Picture a bacteria cell like a balloon. Puncture the wall of the balloon, and it bursts. That’s how some antibiotics work: in bacteria, the cell wall is made of a molecule called peptidoglycan, and by interfering with production of peptidoglycan, the antibiotic kills the bacteria.
Associate professor of chemistry Michael VanNieuwenhze says that for 50 years, researchers inferred that the bacteria chlamydia had peptidoglycan in its cell wall, but, “It was difficult to find because the bacterial cell was actually hidden inside of a host cell. So you have to, if you will, parse the cellular machinery of two different cells to get at the peptidoglycan, if in fact it existed,” VanNieuwenhze says.

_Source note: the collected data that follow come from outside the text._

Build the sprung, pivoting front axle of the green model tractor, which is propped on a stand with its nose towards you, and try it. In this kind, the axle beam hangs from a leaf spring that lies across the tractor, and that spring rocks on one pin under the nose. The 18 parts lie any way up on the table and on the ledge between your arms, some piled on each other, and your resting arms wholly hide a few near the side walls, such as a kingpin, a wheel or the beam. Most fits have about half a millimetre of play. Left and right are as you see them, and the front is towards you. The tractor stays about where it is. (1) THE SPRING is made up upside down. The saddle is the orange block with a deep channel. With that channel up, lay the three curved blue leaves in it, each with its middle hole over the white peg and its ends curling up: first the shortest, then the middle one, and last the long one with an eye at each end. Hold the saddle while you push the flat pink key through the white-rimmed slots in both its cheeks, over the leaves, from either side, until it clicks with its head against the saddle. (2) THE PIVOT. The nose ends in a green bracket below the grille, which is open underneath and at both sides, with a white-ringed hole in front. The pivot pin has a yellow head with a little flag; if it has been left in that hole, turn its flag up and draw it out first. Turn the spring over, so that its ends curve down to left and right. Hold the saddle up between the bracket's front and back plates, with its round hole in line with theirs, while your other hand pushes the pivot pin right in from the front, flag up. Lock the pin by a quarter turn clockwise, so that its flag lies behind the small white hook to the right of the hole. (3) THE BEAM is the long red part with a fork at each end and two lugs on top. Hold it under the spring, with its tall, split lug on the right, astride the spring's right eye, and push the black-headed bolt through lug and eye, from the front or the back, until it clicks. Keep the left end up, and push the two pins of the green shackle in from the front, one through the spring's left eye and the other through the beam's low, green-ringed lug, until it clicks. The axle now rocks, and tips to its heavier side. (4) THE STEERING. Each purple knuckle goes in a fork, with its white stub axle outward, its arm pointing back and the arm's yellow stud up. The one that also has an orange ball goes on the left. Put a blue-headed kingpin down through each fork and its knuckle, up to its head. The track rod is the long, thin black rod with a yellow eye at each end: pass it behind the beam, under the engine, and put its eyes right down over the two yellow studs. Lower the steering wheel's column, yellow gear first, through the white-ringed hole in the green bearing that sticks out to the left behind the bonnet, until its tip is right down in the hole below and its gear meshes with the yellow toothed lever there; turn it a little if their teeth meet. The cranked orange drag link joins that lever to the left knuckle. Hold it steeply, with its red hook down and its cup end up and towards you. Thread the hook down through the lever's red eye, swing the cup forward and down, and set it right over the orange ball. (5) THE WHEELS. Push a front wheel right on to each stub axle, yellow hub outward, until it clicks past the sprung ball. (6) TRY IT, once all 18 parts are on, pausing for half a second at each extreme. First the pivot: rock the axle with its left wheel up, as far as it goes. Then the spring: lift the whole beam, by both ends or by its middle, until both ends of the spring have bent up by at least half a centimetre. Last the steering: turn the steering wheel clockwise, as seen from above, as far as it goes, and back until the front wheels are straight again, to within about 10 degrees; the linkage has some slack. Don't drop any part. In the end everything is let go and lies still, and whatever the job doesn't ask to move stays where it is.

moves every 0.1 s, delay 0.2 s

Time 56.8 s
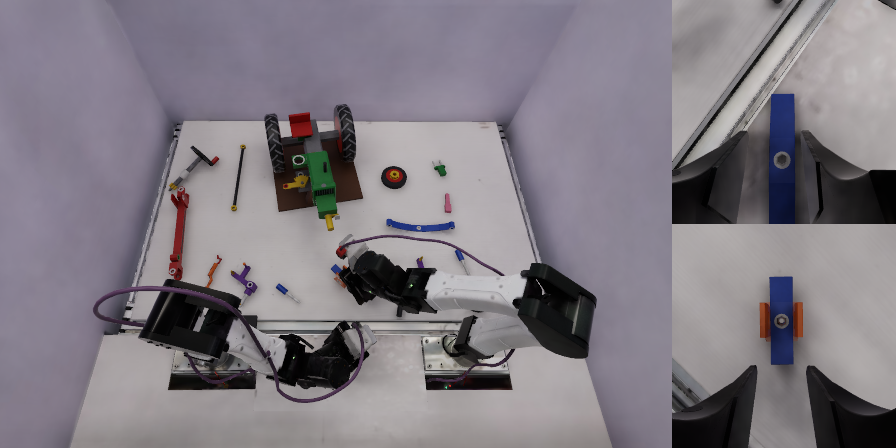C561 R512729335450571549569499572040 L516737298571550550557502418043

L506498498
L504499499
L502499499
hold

Biochemistry graduate student Erkin Kuru led the research team that discovered a way to confirm the existence of peptidoglycan in chlamydia. Kuru’s team developed a molecular probe that incorporated itself into peptidoglycan and lit up in a specific way when bombarded with light photons.
Now that the existence of peptidoglycan has been confirmed in chlamydia, Kuru says research can move forward on diagnosis techniques and possible new treatments.
“One advantage of inhibiting peptidoglycan in bacteria is, our cells do not have peptidoglycan cell walls. And any drug that would be specific to this peptidoglycan molecule would be basically nontoxic to the humans,” Kuru says.
VanNieuwenhze says that means researchers can now come up with a new antibiotic specific to kill chlamydia, hitting it on its peptidoglycan cell walls.
The research team published their paper in Nature this month, and Kuru says reception in the scientific community has been positive.